Adaptive immunity involves the expansion of T cells and B cells specific for pathogens via rapid proliferative responses. Initial evidence for redox signaling in the process stems from the observations that treatment of primary T cells with pharmacologic antioxidants inhibits proliferation and production of the cytokine IL-2 following T-cell receptor stimulation in vitro [91]. Antioxidants also diminished the expansion of T cells in vivo [92]. The major initial source of ROS required for T cells activation is mitochondria [93, 94]. Pharmacological or genetic manipulation dampening mitochondrial ROS generation can diminish T cell activation in vitro and in vivo. However, NADPH oxidase can be invoked in response to mitochondrial ROS to further sustain ROS levels to maintain T cell activation [95]. NADPH oxidase and mitochondrial generated ROS have been implicated for B cell activation and proliferation upon stimulation of the B-cell receptor (BCR) [96, 97]. Thus, both TCR and BCR signaling requires ROS generation to mount the proper inflammatory response.

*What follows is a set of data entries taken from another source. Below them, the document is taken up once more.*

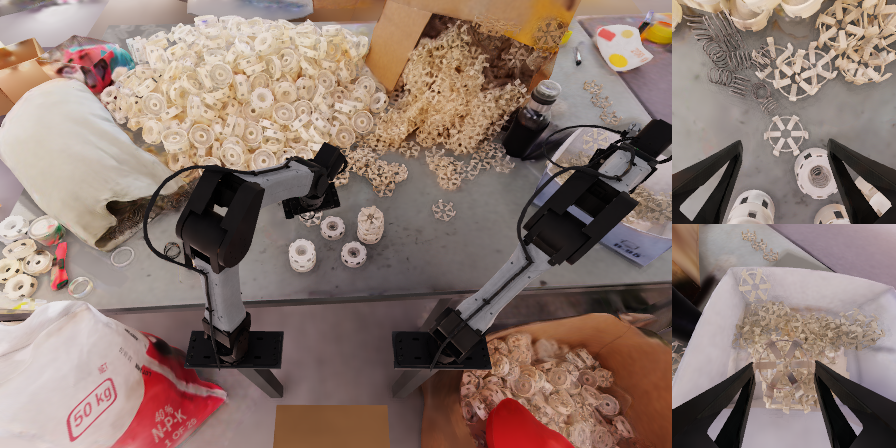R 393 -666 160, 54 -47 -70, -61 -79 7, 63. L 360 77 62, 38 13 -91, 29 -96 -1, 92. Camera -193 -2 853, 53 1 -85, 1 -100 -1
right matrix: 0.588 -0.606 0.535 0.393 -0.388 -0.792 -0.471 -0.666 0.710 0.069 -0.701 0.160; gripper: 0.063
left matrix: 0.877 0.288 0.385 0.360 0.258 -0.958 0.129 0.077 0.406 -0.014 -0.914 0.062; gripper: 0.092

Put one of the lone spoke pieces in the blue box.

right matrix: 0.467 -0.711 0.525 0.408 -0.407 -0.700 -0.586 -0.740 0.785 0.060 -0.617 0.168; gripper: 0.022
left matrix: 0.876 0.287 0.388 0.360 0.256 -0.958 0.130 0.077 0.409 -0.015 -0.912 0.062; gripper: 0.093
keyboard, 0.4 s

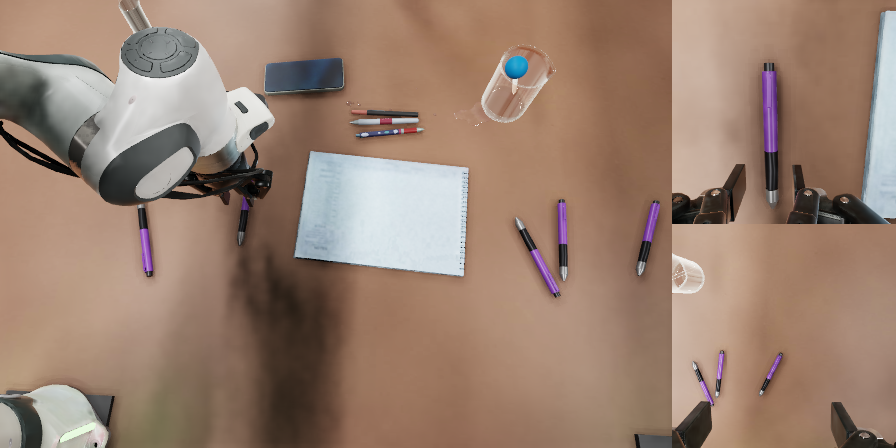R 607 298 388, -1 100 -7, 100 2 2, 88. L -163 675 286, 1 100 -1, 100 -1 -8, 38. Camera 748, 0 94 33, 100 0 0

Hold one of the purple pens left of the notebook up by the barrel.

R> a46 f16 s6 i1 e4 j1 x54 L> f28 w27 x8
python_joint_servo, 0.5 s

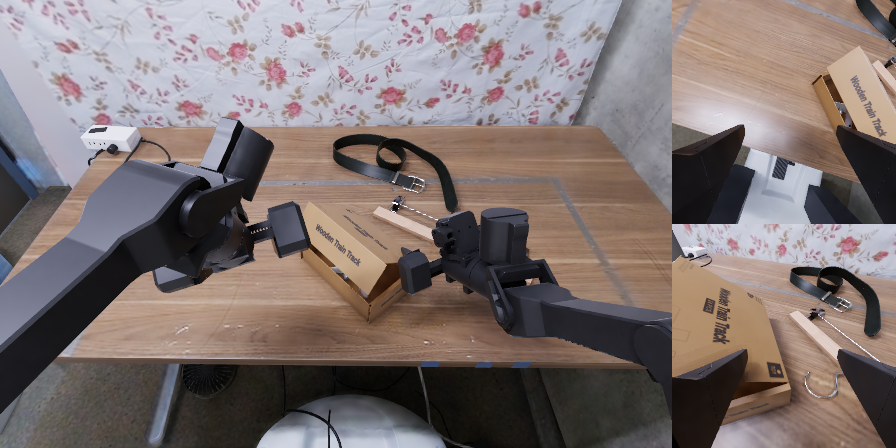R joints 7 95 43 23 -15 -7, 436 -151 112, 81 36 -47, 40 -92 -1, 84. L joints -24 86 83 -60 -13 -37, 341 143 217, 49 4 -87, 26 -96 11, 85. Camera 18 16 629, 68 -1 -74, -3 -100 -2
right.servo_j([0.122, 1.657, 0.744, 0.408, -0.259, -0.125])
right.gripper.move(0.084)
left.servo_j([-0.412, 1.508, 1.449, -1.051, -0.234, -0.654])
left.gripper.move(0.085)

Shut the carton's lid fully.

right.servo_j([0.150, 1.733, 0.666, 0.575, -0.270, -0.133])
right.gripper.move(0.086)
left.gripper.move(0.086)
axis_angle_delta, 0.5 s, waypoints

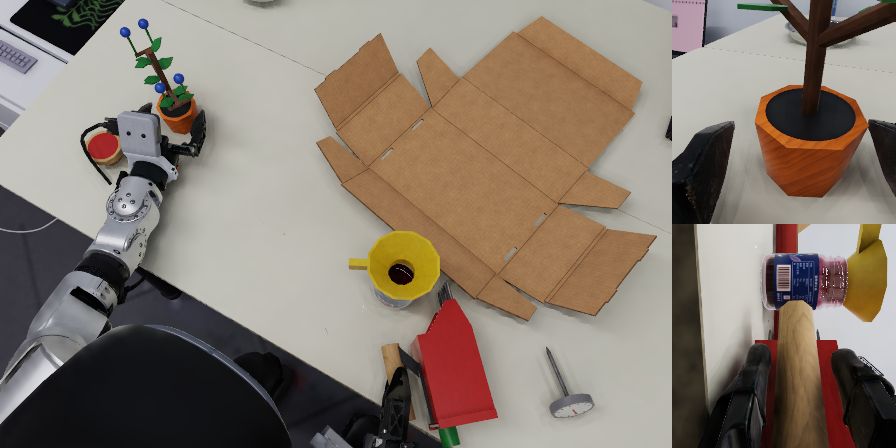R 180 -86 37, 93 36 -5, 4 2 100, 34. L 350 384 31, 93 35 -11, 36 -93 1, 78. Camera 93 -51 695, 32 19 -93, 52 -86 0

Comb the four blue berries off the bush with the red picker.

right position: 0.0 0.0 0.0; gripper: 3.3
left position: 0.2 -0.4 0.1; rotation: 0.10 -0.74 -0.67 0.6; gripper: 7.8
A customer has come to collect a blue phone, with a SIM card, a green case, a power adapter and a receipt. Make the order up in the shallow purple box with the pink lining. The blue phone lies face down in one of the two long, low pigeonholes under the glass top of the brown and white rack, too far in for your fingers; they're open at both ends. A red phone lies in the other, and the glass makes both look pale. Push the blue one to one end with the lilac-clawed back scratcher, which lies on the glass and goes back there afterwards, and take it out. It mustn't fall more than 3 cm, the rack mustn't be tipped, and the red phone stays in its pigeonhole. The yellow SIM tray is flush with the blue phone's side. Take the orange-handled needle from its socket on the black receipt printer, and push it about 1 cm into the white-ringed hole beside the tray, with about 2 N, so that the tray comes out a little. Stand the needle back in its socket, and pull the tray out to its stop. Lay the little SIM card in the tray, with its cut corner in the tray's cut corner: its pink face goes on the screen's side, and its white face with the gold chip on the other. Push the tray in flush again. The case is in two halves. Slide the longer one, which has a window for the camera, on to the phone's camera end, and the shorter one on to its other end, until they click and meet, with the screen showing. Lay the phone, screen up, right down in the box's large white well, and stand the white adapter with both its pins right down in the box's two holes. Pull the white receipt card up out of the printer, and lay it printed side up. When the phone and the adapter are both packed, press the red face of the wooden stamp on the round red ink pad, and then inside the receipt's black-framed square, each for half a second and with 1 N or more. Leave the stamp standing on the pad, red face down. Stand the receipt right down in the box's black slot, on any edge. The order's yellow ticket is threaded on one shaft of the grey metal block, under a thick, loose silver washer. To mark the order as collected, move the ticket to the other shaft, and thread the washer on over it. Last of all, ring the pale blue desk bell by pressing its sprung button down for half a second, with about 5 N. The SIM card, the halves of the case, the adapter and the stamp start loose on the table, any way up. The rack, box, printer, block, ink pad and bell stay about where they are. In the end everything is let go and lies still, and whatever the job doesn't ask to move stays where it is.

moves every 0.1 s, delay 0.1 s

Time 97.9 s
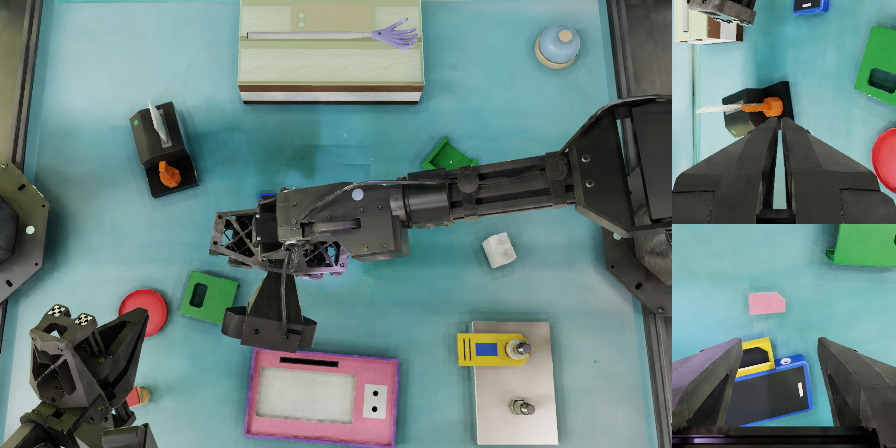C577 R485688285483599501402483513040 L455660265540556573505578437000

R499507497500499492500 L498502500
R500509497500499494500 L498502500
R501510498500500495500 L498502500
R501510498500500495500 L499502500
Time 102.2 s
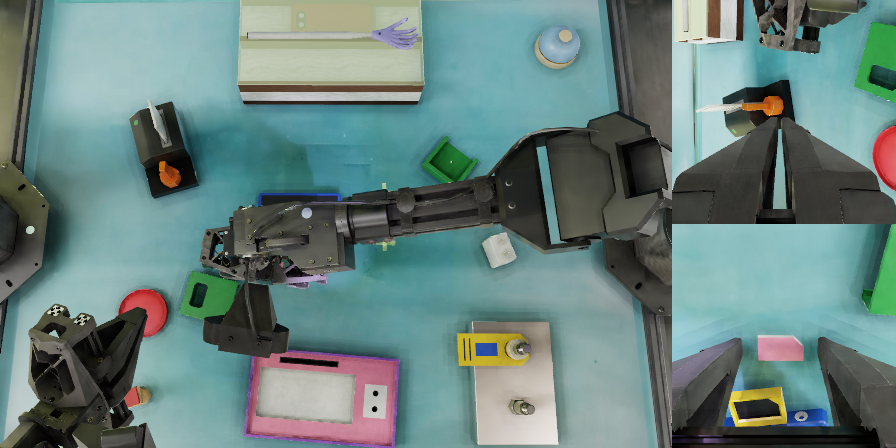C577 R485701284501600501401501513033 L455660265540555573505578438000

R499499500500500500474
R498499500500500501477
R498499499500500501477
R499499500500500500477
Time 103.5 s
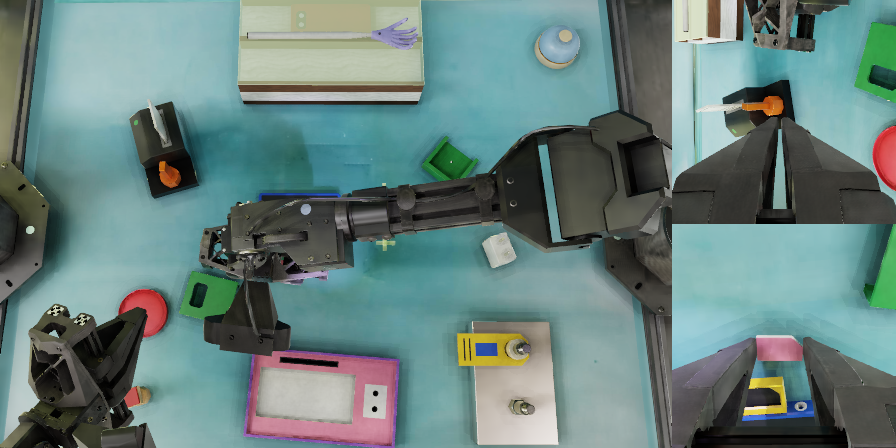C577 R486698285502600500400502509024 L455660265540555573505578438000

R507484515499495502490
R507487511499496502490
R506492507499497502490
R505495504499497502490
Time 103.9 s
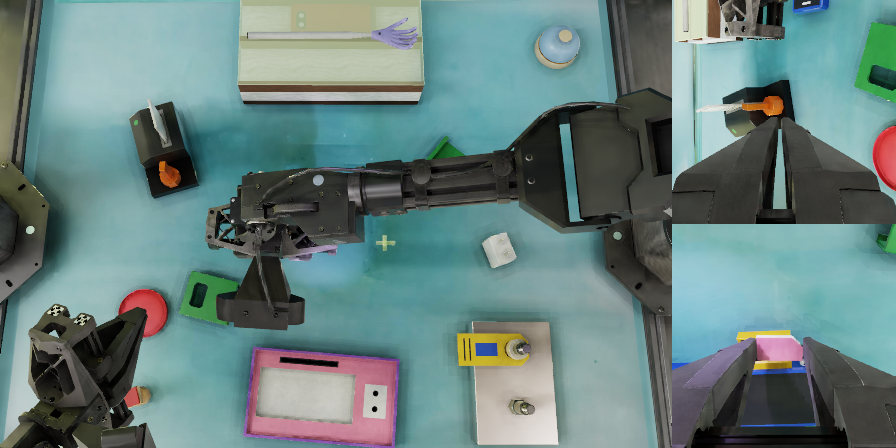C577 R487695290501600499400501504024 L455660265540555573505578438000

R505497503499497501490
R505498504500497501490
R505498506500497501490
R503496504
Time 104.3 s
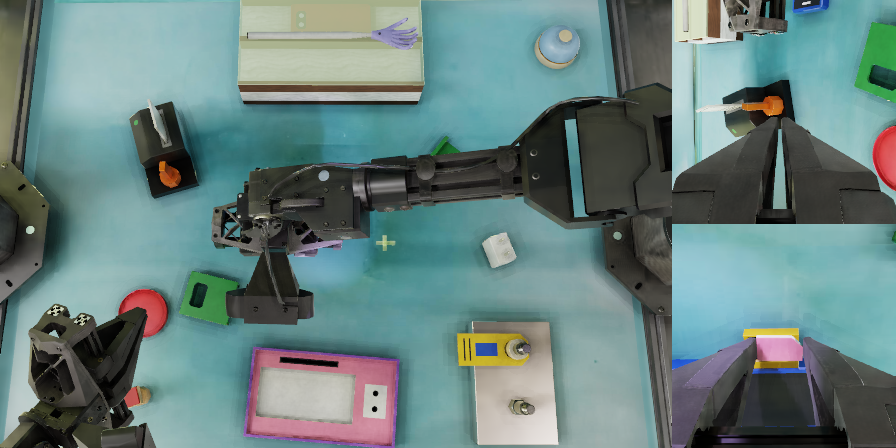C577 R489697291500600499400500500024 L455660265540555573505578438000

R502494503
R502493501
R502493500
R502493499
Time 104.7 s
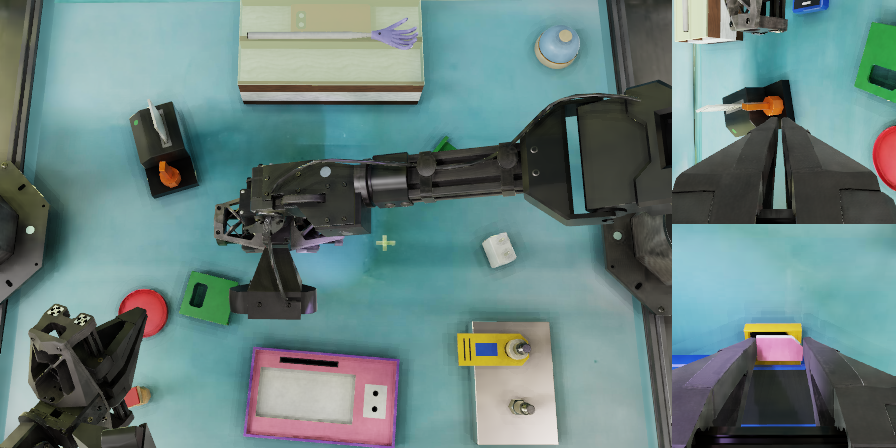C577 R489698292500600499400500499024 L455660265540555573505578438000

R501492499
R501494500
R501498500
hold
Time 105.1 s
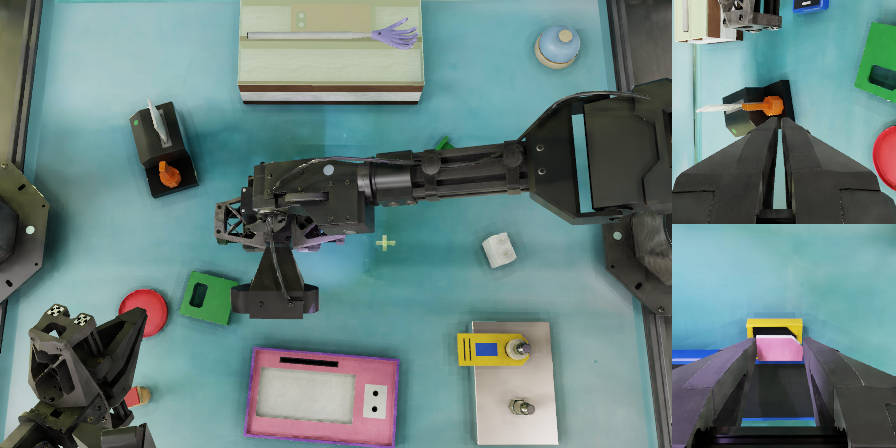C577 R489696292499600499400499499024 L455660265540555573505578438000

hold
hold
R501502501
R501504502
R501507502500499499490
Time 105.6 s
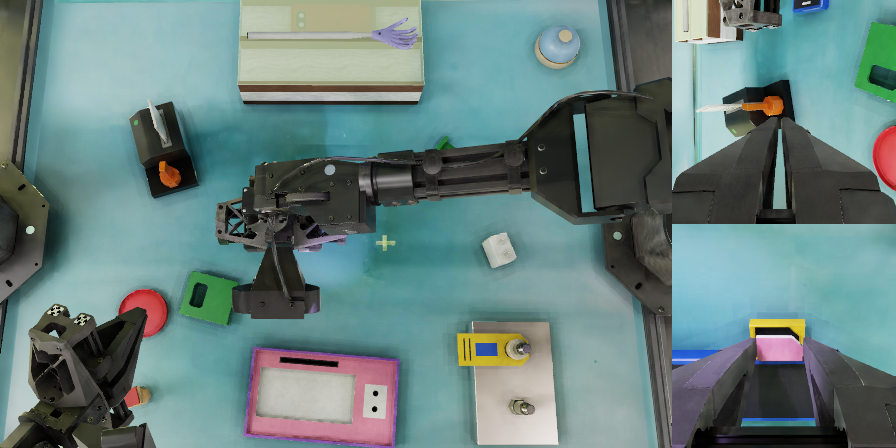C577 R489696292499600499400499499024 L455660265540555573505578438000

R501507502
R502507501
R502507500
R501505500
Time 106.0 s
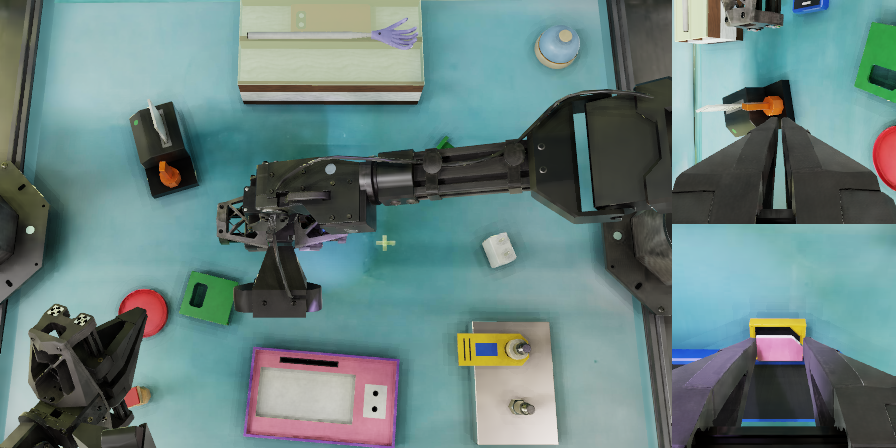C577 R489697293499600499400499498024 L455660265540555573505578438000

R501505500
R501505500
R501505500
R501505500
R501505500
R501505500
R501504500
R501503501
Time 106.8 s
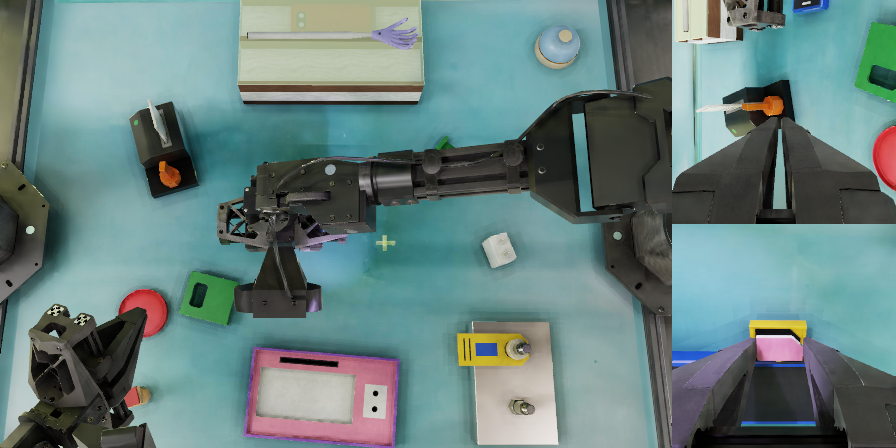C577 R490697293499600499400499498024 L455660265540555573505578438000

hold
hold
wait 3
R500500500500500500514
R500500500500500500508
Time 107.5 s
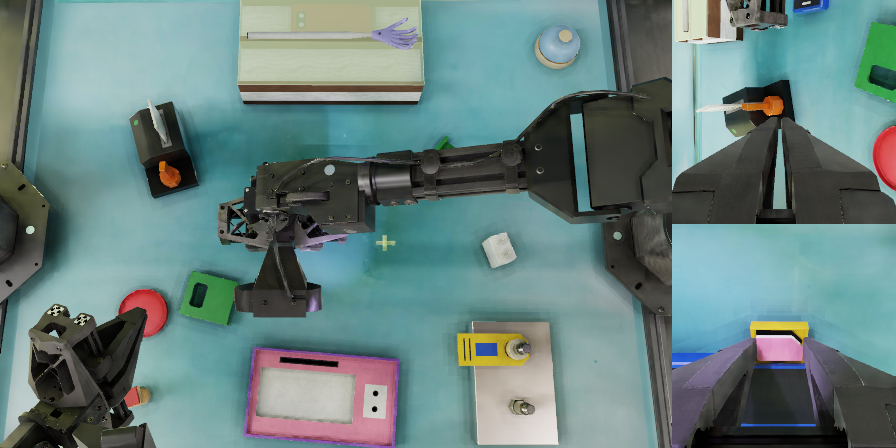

What happens when ROS levels are elevated during immune responses? The simple answer is that this depends on the degree to which ROS levels are elevated beyond what is expected during a normal immune response. A slight elevation could be beneficial under certain conditions or detrimental [98]. For example, uncoupling Protein 2 (UCP2) knockout mice feature higher levels of mitochondrial ROS and possess increased immunity to bacterial pathogens [99]. This suggests a low elevated level of ROS in the immune system might enhance normal immune function. Indeed, mice heterozygous for Mclk1 (a mitochondrial hydroxylase necessary for ubiquinone synthesis) display increased mitochondrial ROS with elevated normal innate and adaptive inflammatory responses to fight pathogens without incurring tissue damage [100]. By contrast, high levels of ROS generation due to loss of NRF2 lead to elevated levels of pro-inflammatory cytokines [101]. NRF2 deficient mice display exacerbated innate immune derived inflammation responses to pathogens resulting in worsened pneumonia and sepsis [102]. Antioxidants improve survival of NRF2 deficient mice in these models of sepsis. Antigen-specific adaptive immunity induced by sensitization to ovalbumin model of asthma is also intensified by Nrf2 deficiency [103]. Thus, slightly elevated ROS levels may enhance immune system function while high levels of ROS could promote a pathological inflammatory response.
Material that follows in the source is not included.